It's great to know where our priorities lie, as a community. For example,
fighting for freedom is a priority. We do this by writing software and making
it freely availble to use, modify, puke on, distribute, and print on t-shirts,
using the many licenses which the Open Source
Initiative and Free Software Foundation
deem to be free. Some of these licenses are arguably more or less
free than others. The everlasting BSD vs. GPL debate is a classic example.
Today, there has been an exceptional amount of hooplah about the intlclock
applet which was written by various people at Novell, and why it wasn't done
in upstream code, why it's now becoming relevant, and the like. During this
"discussion" on IRC, the concept of freedom came up, and
Jeff was kind enough to enlighten me
with the above quote. However, I think it very abruptly misses the point. A
feature is in fact, a benefit. It is a prominent part. A special attraction.
A feature in software, is a technological or functional advantage provided in
an application, that competitors do not provide. Attempting to force vendors
to develop any and all modifications and features upstream, basically states
to them, that they are not allowed to provide technological advantage over
their competitors. They must seek alternate means to provide an advantage.
This alternate means, has generally in the past, been marketing. And we all
know where that
got us.
American
Freedom, by ONE/MILLION,
used under the
CC By-NoCommercial-NoDerivitives
license.
Freedom is not a feature. It is a right. We all have that right, and we
must exercise it. I think many of us have lost sight of what the true meaning
of freedom is, in our desires to have companies open up their technologies so
that we may provide support for their hardware, protocols, or other features.
With that desire, it seems people forget about what really matters. The people.
It is the people that makes freedom real. Not the government. Not a zealot.
And not some company releasing a driver under a free license. Freedom
is not some tangible item that we can suddenly attain. It is like enlightenment
or love that way. It's either there or it isn't, and by the looks of things
we are there. Nobody is forcing us to buy iPods. Nobody is forcing us to buy
nVidia. There are plenty of options out there in terms of technology. Freedom
is choice. The ability to take in knowledge and make rational decisions in the
best interest of one's self and those in the community. We get so lost in
fighting to force everyone to free their technology, that we fail to
celebrate and improve on the battles we've won. They get announced, and talked
about for a few days at most, and then they are forgotten.
The irony of protest, by Fishbowl Collective, used under the
CC By-NoCommercial-ShareAlike
license.
We always treat code as if it's a tangible object. We place restrictions on
its use. We create patents for its abliities. But it is really no more than an
art form. It is a method of expression, just like poetry, photography, music,
or other audio or visual art forms. It is often the core of other art forms,
allowing us to product music, edit photos, or write poetry. It is an expression
of our abilities as programmers. Some people write novels. Some people write
lyrics. Some people choreograph elaborate fight scenes using tight wires. We
write code.

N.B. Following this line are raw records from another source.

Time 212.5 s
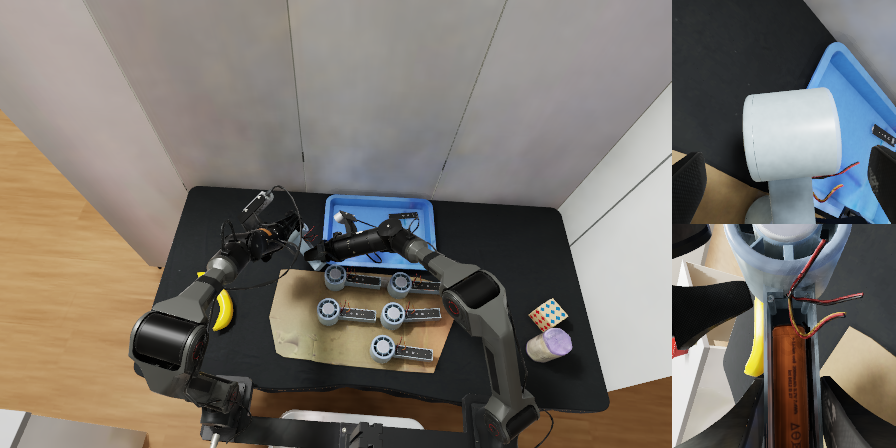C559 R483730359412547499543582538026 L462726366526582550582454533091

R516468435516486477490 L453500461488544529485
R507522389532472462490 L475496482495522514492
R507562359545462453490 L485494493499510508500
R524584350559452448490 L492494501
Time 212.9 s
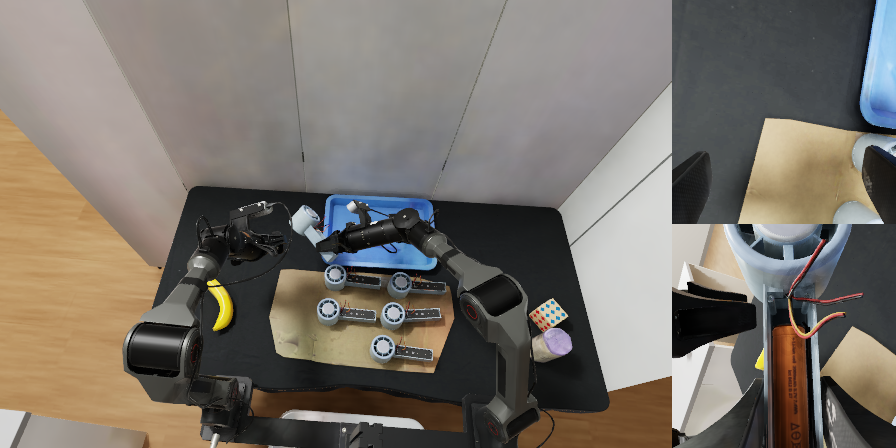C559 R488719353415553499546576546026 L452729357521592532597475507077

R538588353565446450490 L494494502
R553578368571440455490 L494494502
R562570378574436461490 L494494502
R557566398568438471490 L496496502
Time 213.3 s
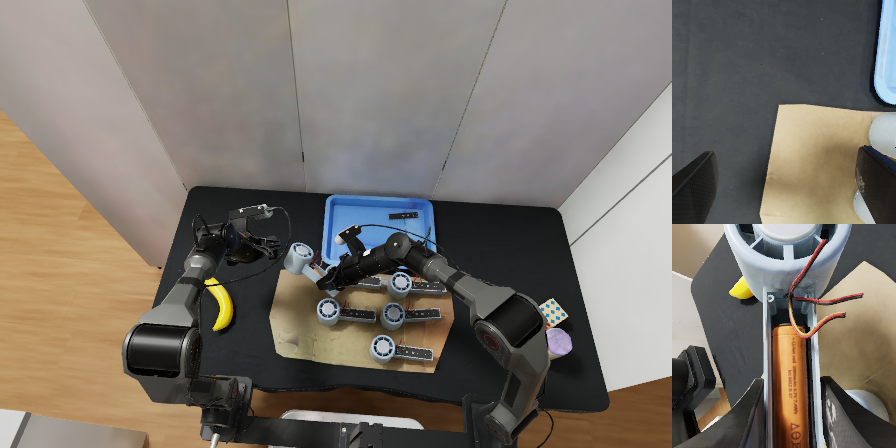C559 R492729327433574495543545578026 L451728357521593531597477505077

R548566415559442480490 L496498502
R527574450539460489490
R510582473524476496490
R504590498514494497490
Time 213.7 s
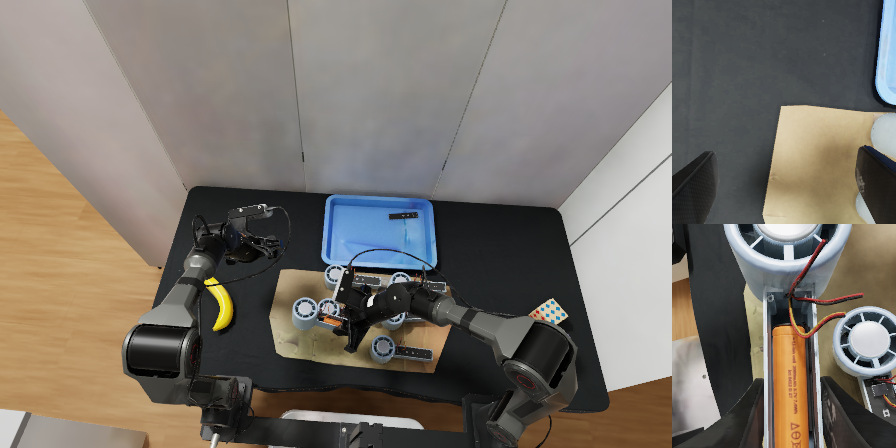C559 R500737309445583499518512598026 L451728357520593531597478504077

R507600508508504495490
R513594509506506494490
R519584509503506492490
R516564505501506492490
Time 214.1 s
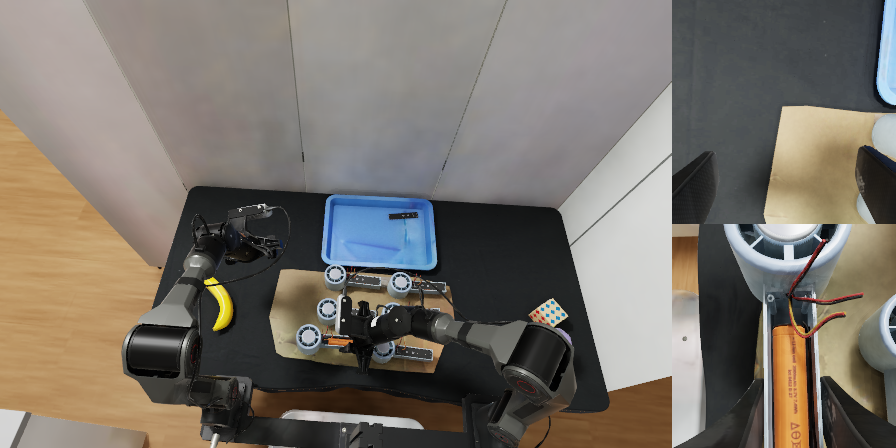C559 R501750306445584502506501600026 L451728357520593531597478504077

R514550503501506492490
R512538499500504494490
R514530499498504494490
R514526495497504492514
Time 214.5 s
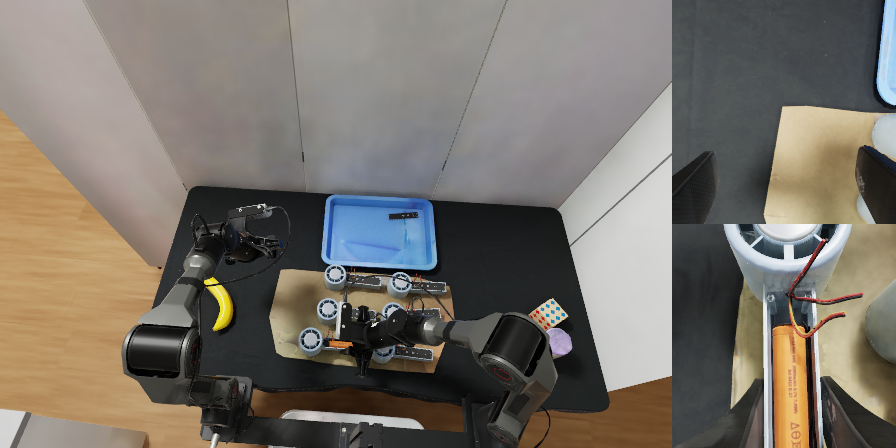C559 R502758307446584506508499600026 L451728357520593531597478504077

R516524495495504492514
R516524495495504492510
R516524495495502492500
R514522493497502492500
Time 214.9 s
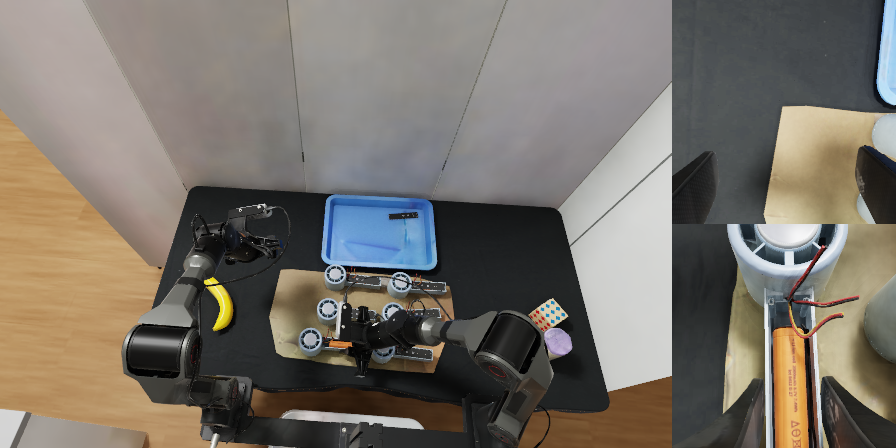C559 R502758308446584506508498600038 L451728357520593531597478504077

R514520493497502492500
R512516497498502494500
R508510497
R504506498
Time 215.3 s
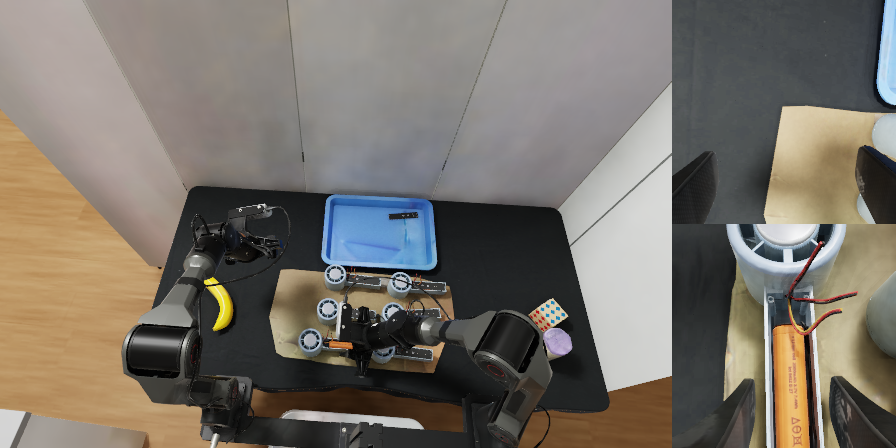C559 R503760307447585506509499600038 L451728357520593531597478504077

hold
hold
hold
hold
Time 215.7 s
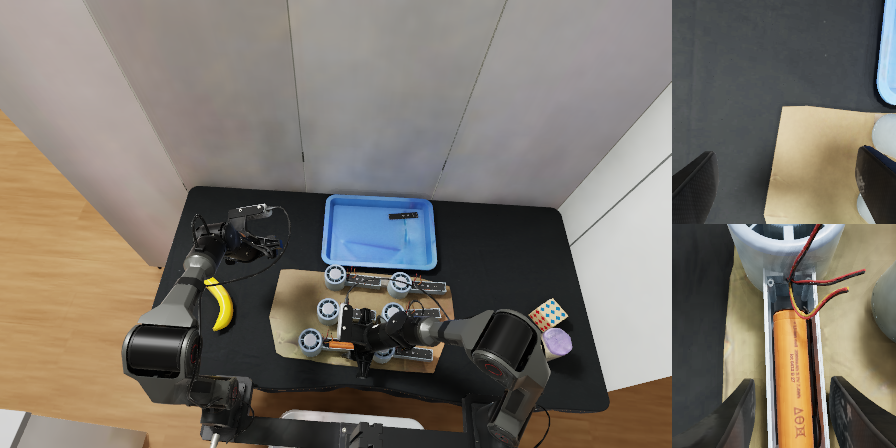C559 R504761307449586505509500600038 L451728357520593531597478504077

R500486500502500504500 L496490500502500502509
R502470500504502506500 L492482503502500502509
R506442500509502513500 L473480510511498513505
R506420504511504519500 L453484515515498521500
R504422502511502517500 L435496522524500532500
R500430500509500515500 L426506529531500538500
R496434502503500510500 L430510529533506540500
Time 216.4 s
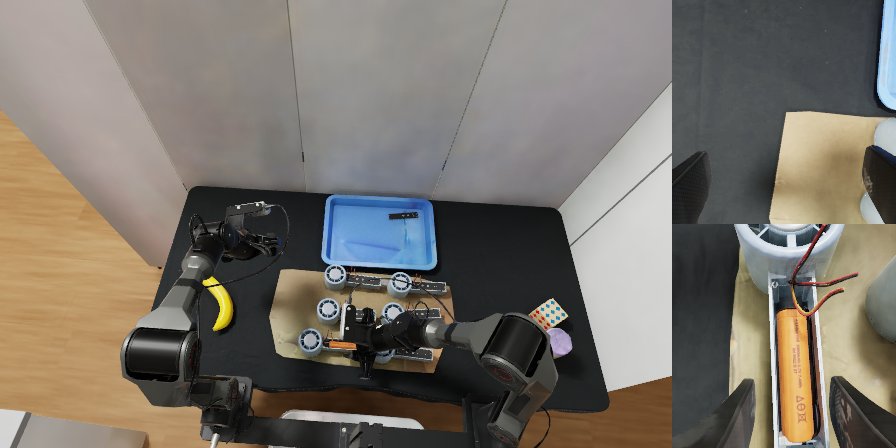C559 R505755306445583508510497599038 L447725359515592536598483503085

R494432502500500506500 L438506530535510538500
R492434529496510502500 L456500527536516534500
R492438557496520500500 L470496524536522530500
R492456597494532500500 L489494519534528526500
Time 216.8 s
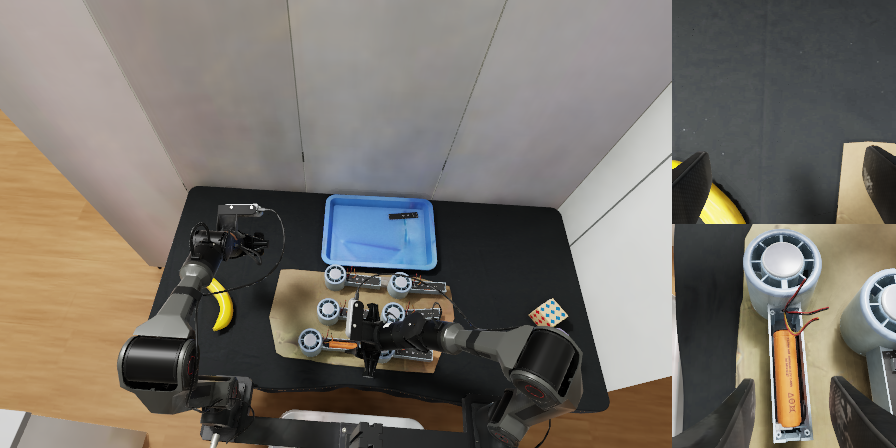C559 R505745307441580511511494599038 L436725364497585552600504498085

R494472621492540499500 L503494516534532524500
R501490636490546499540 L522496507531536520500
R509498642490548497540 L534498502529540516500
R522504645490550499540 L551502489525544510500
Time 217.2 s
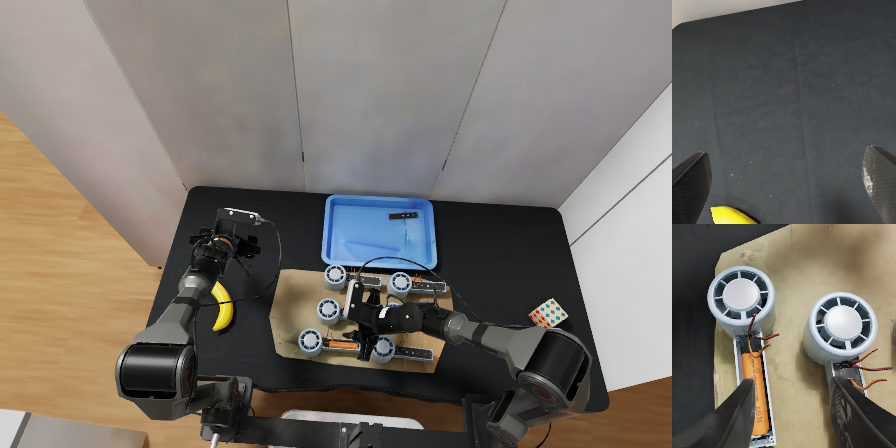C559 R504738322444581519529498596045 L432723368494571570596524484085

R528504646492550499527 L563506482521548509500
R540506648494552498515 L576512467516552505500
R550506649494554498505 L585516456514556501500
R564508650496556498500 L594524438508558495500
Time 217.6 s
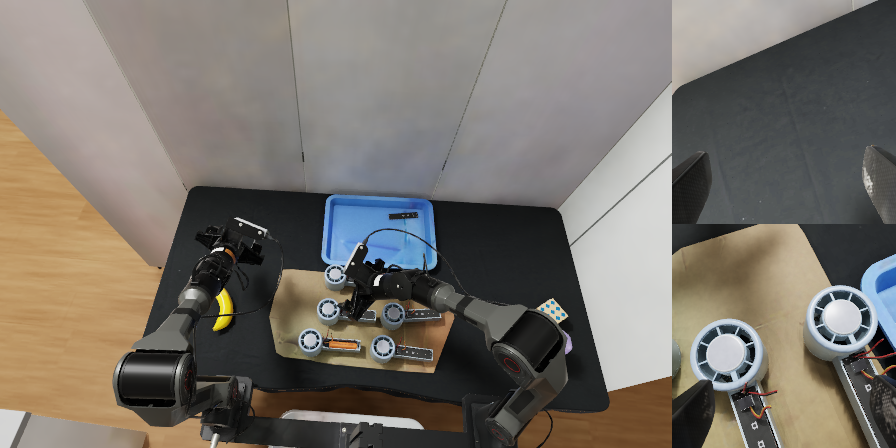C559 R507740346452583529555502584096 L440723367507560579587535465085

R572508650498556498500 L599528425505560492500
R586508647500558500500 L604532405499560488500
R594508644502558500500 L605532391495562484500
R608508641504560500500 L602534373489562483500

We manipulate pixels. We dump millions of 1s and 0s to pieces of
hardware to make audio, video, and devices work together and fill our lives
with the joy of the internet. So much of what we're trying to do is put the
kind of restrictions on this freedom, that we really don't want. We want people
to help further our goals. But we seem so vindictive when everyone doesn't
behave like a few people want. Some people in the community are so tied to
wanting a set of social norms to be defined, that we lose out on people who
don't always follow those norms. The norms should be determined by the behavior
of the community they are defined in, not by a few select people who discuss
it in a private forum and come up with some list. The community should define
its own behaivor, and should not prevent people from deviating slightly from
those norms at appropriate times. For obviously bad deviations, yes, there
should be reprimand, but for situations where someone develops interesting
code and features outside of SVN, I don't think we should be so harsh. Writing
code that is done fully within the limits of its licensing, is perhaps less
of a problem than when someone
does not
fully comply with a license.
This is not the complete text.